Another option is to synchronously wait for more data. However, in the context of a GUI you can't synchronously wait from the UI handling thread, so this gives you a chance to try out your test language's threads or coroutines (or goroutines). The background thread waits for the subprocess output and processes it as it arrives.

But now you have a synchronization issue: the UI wants to draw the terminal content so it needs access to the layout and position, while the terminal emulation parser wants to update that state at the same time. If you just put a lock around it — read one command, then update state while holding the lock — you end up spending most of your time in locking (the vast majority of "commands" are just single bytes that are displayed as-is). Similar approaches (e.g. sending parsed terminal commands as they complete over a Go channel) also create tons of overhead (memory allocations and channel processing per input byte).

Aside: why even care about overhead? I dunno, this is just tinkering. The test case to run is time find / in an xterm; you'll see that it's limited by the terminal and X server CPU. In my good implementations I instead have the terminal emulator process the output as fast as possible, but the render of that output is locked to the compositor resync (so drawing happens only once every 16ms ~ 60fps).

My newest idea is a kind of hybrid: read to fill a buffer, lock once, parse as much from that as possible, and finally back up and save the tail to use after the next read if you hit the end of the buffer while in the middle of parsing an escape code.

This approach is potentially O(n^2) if an incomplete input comes a byte at a time, because each time around the outer loop we start over from the beginning; but in practice escape codes are ~10 bytes at most and the very worst (the one that sets the window title) is more like ~100 bytes.
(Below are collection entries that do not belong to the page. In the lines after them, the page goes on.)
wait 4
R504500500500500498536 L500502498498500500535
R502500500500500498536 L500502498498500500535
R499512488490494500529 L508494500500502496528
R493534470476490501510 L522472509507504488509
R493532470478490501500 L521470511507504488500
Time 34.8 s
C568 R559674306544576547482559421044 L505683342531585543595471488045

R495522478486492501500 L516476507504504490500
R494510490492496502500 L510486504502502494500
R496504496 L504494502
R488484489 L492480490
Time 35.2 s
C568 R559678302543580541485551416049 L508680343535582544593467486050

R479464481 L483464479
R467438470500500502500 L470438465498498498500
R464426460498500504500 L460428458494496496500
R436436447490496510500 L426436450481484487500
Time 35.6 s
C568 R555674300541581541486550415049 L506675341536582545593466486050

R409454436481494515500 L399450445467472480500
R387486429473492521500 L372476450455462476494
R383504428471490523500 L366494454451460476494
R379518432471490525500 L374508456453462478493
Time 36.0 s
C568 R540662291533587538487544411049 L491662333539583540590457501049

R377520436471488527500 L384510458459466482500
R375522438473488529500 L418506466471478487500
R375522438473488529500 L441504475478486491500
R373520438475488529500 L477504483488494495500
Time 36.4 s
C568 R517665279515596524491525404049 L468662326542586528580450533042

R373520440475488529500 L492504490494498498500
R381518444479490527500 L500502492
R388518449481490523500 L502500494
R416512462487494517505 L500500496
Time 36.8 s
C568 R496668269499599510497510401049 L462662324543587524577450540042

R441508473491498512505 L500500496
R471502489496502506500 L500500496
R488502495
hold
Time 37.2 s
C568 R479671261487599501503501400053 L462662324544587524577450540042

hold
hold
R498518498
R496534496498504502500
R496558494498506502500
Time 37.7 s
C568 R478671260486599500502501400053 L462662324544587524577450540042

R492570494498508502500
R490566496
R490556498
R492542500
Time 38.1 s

The other problem with this approach is that it mostly defeats the paralellism benefit of the concurrent design. The terminal processing code holds the lock the entire time it's doing its processing, then releases it when it goes back to sleep to wait for more input, while the paint code must wait for the lock when it wants to paint. There are two threads but they mostly take turns. Perhaps you have a better idea?

If you wanted to write your own terminal emulator there are some other details, like ptys (see man pty) and the window size (man tty_ioctl) but they're easy enough to muddle through. Hopefully in future posts I will be able to show you something cool.